Pero el concilio pastoral se calló. Habíamos obtenido 450 firmas de obispos en favor de una declaración contra el comunismo. Esas firmas quedaron olvidadas en un cajón... Cuando el informante de Gaudium et Spes respondió a nuestras preguntas, nos declaró:
- "Hubo dos solicitudes para pedir una condenación del comunismo” .
- "¡Dos!"- exclamamos nosotros -"¡Había más de cuatrocientas!".
- "Vaya, yo no estaba al corriente".
Se buscaron esas firmas y por fin se las encontró, pero era demasiado tarde.
Yo viví todos esos hechos. Yo mismo había llevado aquellas firmas a monseñor Felici, secretario del concilio, en compañía de monseñor de Proenca Sigaud, arzobispo de Diamantina, y me veo obligado a decir que ocurrieron cosas verdaderamente inadmisibles. No lo digo para condenar el concilio y no ignoro que estas cuestiones contribuyen mucho a acrecentar la perplejidad de los católicos, que piensan: "¡Al fin de cuentas el concilio está inspirado por el Espíritu Santo!".
No necesariamente. Un concilio pastoral, no dogmático, es una predicación que por sí misma no toca a la infalibilidad. Cuando al término de las sesiones preguntamos a monseñor Felici: "¿No podría usted darnos lo que los teólogos llaman la 'nota del concilio'?", él nos respondió: "Hay que distinguir según los proyectos, los capítulos, aquellos que en el pasado ya han sido objeto de definiciones dogmáticas; en cuanto a las declaraciones que tienen un carácter de novedad, hay que hacer algunas reservas".

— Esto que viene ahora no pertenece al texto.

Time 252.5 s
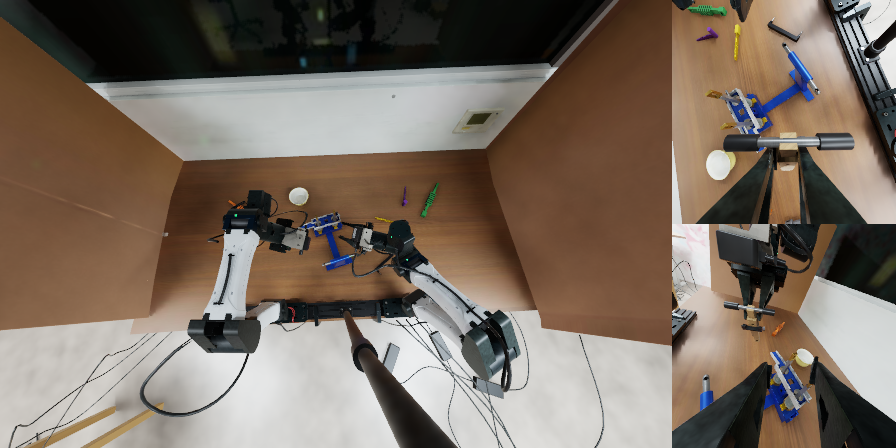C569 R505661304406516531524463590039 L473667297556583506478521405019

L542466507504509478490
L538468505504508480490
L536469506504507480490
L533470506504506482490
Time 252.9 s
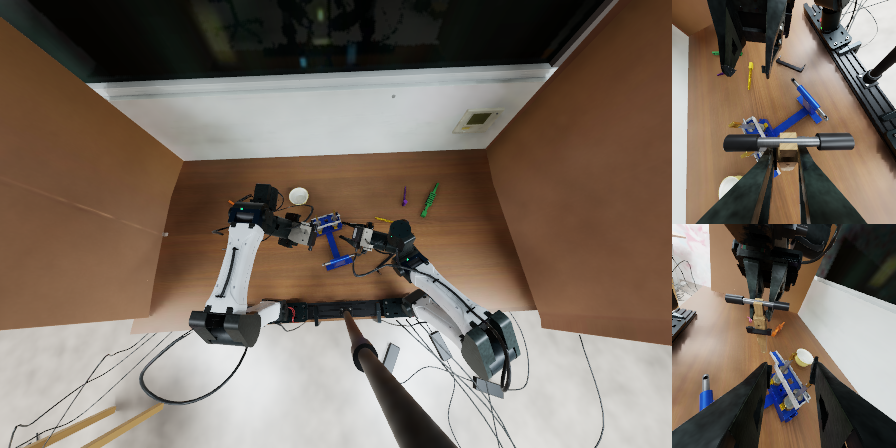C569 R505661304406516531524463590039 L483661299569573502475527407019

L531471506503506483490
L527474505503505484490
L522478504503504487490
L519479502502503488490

De manera que el concilio Vaticano II no fue un concilio como los otros y por eso tenemos derecho a juzgarlo con prudencia y con reservas. De este concilio y de las reformas acepto todo lo que está de acuerdo con la tradición. La obra que fundé lo prueba ampliamente. Nuestros seminarios, en particular, responden perfectamente a los deseos expresados por el concilio y a la Ratio fundamentatis de la Sagrada Congregación para la enseñanza católica.
Pero es imposible sostener que únicamente las aplicaciones posconciliares son malas. Las rebeliones de clérigos, las discusiones de la autoridad pontificia, todas las extravagancias de la liturgia y de la nueva teología, las iglesias vacías, ¿no tienen nada que ver, como se lo ha afirmado recientemente, con el concilio? ¡Vamos! Todas estas cosas son sus frutos.

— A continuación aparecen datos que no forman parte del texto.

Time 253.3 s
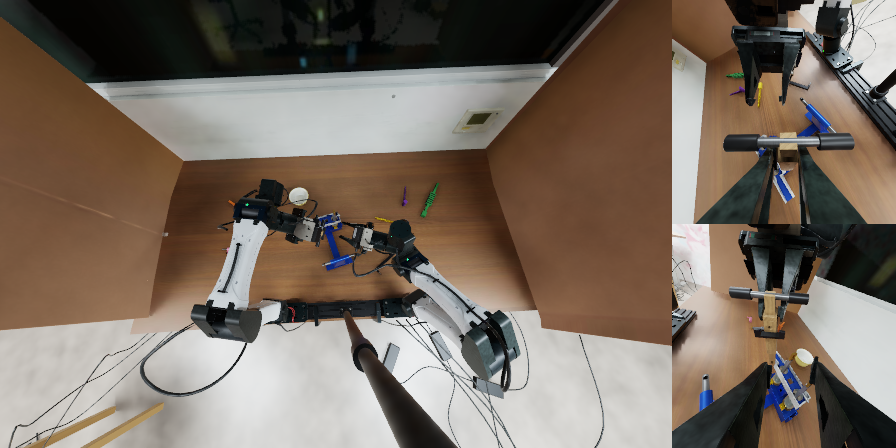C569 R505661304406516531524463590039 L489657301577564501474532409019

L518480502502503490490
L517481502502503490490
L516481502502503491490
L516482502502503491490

Comprendo que al decir esto no hago sino aumentar la perplejidad de los lectores preocupados. Y sin embargo, en medio de todo este tumulto ha brillado una luz que puede reducir a la nada los esfuerzos del mundo para terminar con la Iglesia de Cristo: el 30 de junio de 1968 el Santo Padre proclamó su profesión de fe. Éste es un acto que, desde el punto de vista dogmático, es más importante que todo el concilio.

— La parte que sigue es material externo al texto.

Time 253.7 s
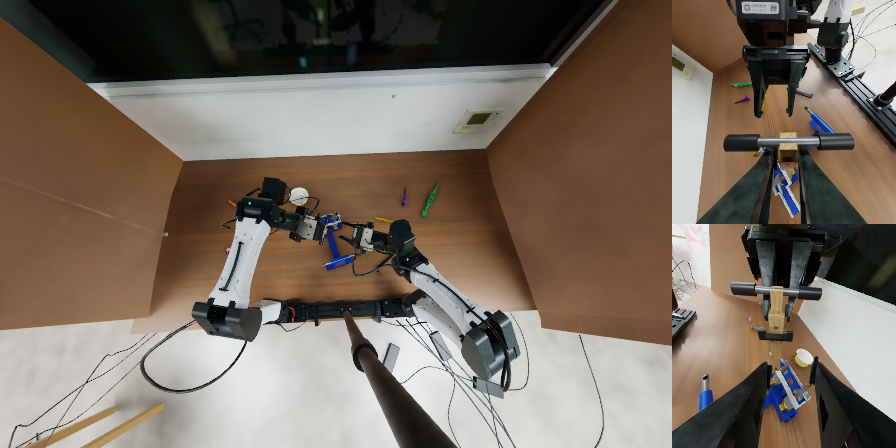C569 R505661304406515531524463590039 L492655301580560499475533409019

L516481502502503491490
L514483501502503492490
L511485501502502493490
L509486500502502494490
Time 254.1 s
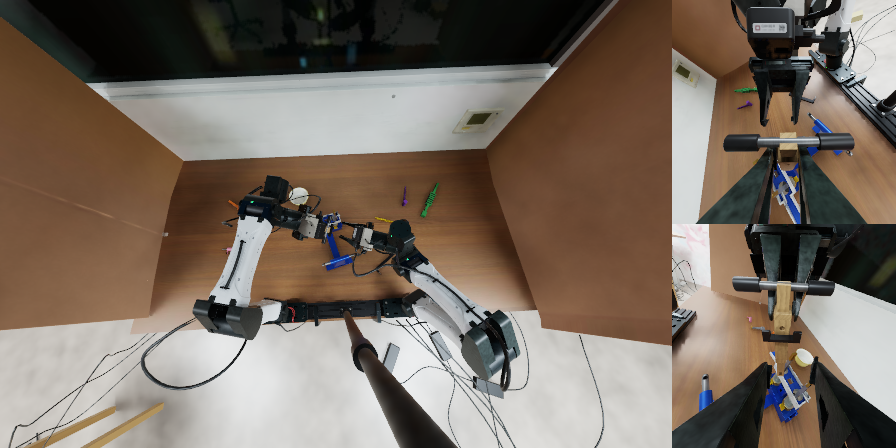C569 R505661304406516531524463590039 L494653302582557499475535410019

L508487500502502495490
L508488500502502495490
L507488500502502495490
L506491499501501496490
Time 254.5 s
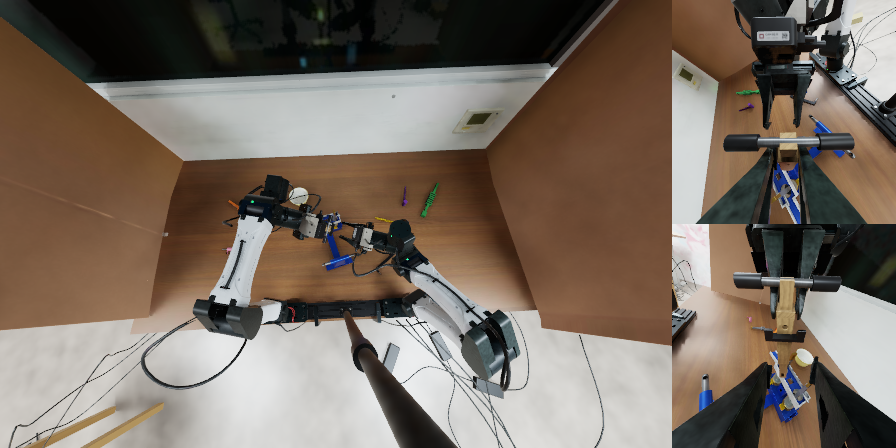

Ese Credo, redactado por el sucesor de Pedro para afirmar la fe dé Pedro, asumió una solemnidad absolutamente extraordinaria. Cuando el Papa se puso de pie para pronunciarlo, los cardenales también se levantaron y toda la multitud quiso imitarlos, pero el Papa hizo sentar a todo el mundo; quería estar sólo él de pie como vicario de Cristo; para proclamar su Credo, y lo hizo con las palabras más solemnes en nombre de la Santísima Trinidad, ante los santos ángeles, ante toda la Iglesia. Por consiguiente, el Papa llevó a cabo un acto que compromete la fe de la Iglesia.
Tenemos pues éste consuelo y esta confianza de sentir que el Espíritu Santo no nos ha abandonado. Se puede decir que el arca de la fe, apoyándose en el concilio Vaticano I, torna a encontrar un nuevo punto de apoyo en la profesión de fe de Pablo VI.
(8) Demain la liturgie. Ed. du Cerf.
(9) Le Catholeisme liberal, 1969.
(10) Un evéque parle, E. Dominique Martín Morin.